Славко улыбается – криво, кончиками губ, и мама больше не пытается рассмешить его. Мальчику ужасно хочется оглянуться: там, на другом конце улицы, – седьмой «Б», все вместе; можно подумать, что они живут в одном доме, что им всем по дороге со Славком Беркутой, – не догоняют, но и не расходятся. Славку и хочется оглянуться, и очень трудно сделать это, словно кто-то придерживает его лицо в ладонях – не оглядывайся, не оглядывайся.

– Нет, вы скажите, ведь правда мы хорошо сделали, что пошли к той женщине в милицию? Подумать только, если б Антон Дмитрович не подсказал, что надо так сделать, – нет, вы только подумайте, как бы все обернулось, чилдрен?! – Лили разводит руками в белых перчатках. – Если бы я знала, кто это сделал! Ну как он мог, как у человека язык повернулся – сделать гадость и прикрыться чужим именем? Да я бы ему… я бы ему… Я сама не знаю, что бы я ему сделала!

– Что же? – спрашивает Юлько и вдруг останавливается. – Что бы ты ему сделала?

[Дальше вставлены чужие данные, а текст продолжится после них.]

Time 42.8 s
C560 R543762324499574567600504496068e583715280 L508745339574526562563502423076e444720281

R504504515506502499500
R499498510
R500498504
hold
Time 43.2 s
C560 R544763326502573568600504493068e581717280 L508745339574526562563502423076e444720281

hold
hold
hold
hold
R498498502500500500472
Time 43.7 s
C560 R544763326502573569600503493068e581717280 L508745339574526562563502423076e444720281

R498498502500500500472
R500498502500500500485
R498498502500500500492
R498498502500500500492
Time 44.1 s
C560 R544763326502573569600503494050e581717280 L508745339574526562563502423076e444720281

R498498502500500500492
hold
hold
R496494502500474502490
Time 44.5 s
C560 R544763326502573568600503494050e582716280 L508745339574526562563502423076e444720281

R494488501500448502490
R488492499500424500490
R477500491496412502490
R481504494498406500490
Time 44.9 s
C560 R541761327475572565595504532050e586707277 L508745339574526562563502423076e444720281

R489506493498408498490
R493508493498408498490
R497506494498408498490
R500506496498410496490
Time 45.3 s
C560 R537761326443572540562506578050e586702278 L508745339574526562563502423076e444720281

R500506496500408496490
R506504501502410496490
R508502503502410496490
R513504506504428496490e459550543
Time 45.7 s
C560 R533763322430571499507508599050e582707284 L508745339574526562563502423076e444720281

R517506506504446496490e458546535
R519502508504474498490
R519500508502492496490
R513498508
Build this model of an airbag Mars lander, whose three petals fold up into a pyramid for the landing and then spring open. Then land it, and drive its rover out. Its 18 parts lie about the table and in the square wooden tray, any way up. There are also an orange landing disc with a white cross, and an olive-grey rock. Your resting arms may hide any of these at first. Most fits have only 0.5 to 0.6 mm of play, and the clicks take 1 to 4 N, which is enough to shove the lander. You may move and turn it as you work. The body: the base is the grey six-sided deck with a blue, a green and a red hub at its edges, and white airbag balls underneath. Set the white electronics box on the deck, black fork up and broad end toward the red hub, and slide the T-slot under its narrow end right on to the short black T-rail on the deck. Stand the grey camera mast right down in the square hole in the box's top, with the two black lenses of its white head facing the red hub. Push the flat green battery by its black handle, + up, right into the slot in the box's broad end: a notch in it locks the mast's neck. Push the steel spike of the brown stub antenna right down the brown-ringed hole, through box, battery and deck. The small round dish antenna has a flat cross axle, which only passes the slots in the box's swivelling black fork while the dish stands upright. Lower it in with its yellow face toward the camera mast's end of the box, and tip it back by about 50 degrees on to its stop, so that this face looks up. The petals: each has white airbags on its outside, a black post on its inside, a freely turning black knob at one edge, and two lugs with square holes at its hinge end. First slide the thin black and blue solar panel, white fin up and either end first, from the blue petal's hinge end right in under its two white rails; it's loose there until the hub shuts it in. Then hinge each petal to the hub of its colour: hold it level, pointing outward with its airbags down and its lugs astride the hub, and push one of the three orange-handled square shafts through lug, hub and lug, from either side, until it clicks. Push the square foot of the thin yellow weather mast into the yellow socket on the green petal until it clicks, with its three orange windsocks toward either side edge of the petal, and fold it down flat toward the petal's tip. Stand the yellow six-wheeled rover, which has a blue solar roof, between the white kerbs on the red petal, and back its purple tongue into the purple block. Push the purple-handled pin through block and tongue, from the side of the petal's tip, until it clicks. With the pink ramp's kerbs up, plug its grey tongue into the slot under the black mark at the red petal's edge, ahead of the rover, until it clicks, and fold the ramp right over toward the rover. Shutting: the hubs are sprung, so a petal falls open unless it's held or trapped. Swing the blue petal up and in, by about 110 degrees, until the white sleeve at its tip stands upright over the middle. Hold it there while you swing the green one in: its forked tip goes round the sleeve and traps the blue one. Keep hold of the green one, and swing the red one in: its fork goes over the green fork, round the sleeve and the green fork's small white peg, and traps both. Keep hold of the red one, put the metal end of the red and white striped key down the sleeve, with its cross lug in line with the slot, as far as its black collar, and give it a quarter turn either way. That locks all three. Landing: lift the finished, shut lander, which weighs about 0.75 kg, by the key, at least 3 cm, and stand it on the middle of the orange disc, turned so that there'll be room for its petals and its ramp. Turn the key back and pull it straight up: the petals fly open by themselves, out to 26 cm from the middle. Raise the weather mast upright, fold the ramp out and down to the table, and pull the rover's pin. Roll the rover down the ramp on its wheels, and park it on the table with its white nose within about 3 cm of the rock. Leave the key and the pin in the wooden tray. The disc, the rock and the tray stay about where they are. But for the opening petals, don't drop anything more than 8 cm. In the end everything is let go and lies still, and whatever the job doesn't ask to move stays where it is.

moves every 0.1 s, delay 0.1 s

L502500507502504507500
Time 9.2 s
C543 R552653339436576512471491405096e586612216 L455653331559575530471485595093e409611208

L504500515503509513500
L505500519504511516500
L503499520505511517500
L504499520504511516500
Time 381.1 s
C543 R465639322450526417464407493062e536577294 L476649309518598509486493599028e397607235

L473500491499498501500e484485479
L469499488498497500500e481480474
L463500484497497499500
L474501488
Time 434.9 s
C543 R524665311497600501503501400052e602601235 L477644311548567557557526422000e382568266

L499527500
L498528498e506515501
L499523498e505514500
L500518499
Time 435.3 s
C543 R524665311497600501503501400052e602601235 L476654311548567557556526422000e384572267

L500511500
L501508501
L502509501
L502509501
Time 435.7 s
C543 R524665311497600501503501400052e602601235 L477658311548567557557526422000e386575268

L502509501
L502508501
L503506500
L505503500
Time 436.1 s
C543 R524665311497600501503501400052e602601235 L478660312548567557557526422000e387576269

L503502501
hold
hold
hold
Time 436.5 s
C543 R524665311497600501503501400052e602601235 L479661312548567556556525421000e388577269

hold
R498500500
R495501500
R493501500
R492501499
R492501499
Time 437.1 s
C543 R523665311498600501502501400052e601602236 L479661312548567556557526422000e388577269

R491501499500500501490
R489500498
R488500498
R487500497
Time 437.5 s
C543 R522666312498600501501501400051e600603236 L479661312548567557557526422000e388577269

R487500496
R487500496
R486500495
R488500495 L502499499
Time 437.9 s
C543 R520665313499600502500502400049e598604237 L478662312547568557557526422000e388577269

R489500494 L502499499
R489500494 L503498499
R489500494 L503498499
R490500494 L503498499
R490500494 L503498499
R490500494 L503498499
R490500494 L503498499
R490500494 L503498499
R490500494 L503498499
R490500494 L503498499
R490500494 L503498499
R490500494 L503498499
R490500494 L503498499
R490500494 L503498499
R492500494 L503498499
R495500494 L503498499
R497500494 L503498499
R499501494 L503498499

Он стоит и смотрит на Лили – губы у него дергаются и никак не складываются в привычную презрительную гримасу. Юльку видится черный город в черной ночи, белый снег и белые перчатки Лили. «Се же король Данило, князь добрый, хоробрый и мудрый, иже созда городы многи… и украси е разноличными красоты… бяшет бо, братолюбием светяся, с братом своим Васильком…»

– Не знаю. Сделала бы что-нибудь такое, чтобы он всю жизнь сам себя подлецом считал, чтобы не мог на самого себя смотреть.

Белые перчатки мелькают перед глазами Юлька, одна, две, десять. Глупости, откуда могли взяться десять перчаток? Завтра, ну конечно же, завтра та женщина войдет в класс и покажет на него, Юлька Ващука.

– А если бы это был я? – шевелит тяжелым, каменным языком во рту Юлько.

Лили не замечает каменности, напряжения, она хохочет, белые перчатки мелькают перед глазами Юлька, белые перчатки заслоняют от него улыбающийся рот девочки.

– Нет, вы только послушайте, послушайте, что он говорит! Чилдрен, он говорит…

– Молчи! – Юлько пытается поймать белую перчатку. – Лили, молчи! Слышишь?

Пусть завтра, пусть не сегодня. Еще не сегодня.

Седьмой «Б» далеко. Седьмой «Б» идет посредине улицы, стоят только они двое.

– Послушай, Юлько, ты же выдумываешь? Правда, ты выдумываешь? – Белые перчатки замирают, сложенные вместе.

Юлько отступает, отходит, он боится этих замерших белых перчаток, он не решается повторить снова, что это он, что он не выдумывает, что это правда. «Се же Данило, князь добрый, хоробрый и мудрый…»

– Юлько, подожди, куда же ты, Юлько! Ну скажи, что это неправда! – просит Лили, но не бежит вслед за Юльком, не догоняет, стоит, сломленная и одинокая, белые перчатки на темном фоне зимнего пальто. Лили стоит, и тень ее – фантастический рисунок на снегу.

– Славко Беркута, подожди! – кричит где-то там, впереди, седьмой «Б», решившись наконец догнать Славка.

Славко останавливается, оглядывается. Еще раз, теперь уже смелее. Славко Беркута ждет.

– Эй, Лили, Юлько! А вы что же отстали? – машет кто-то рукой.

Белая перчатка медленно поднимается для ответа – догоню. Кто-то, поскользнувшись на снегу, изогнулся и чуть не упал. Седьмой «Б» смеется. Улыбается мама Славка. Она ловит краешком глаза лицо сына. Оно немного прояснилось. Белые перчатки совсем угомонились. Больше не взлетают к смеющемуся рту. Потому что все не так, как в сказке.

Улица расстилается, точно белая штука полотна. Холодная, чистая. Дома обогреты желтым светом, окна – словно открытые дверцы печей. Улица дышит, она – как раскрытая ладонь города, по которой можно прочитать его судьбу.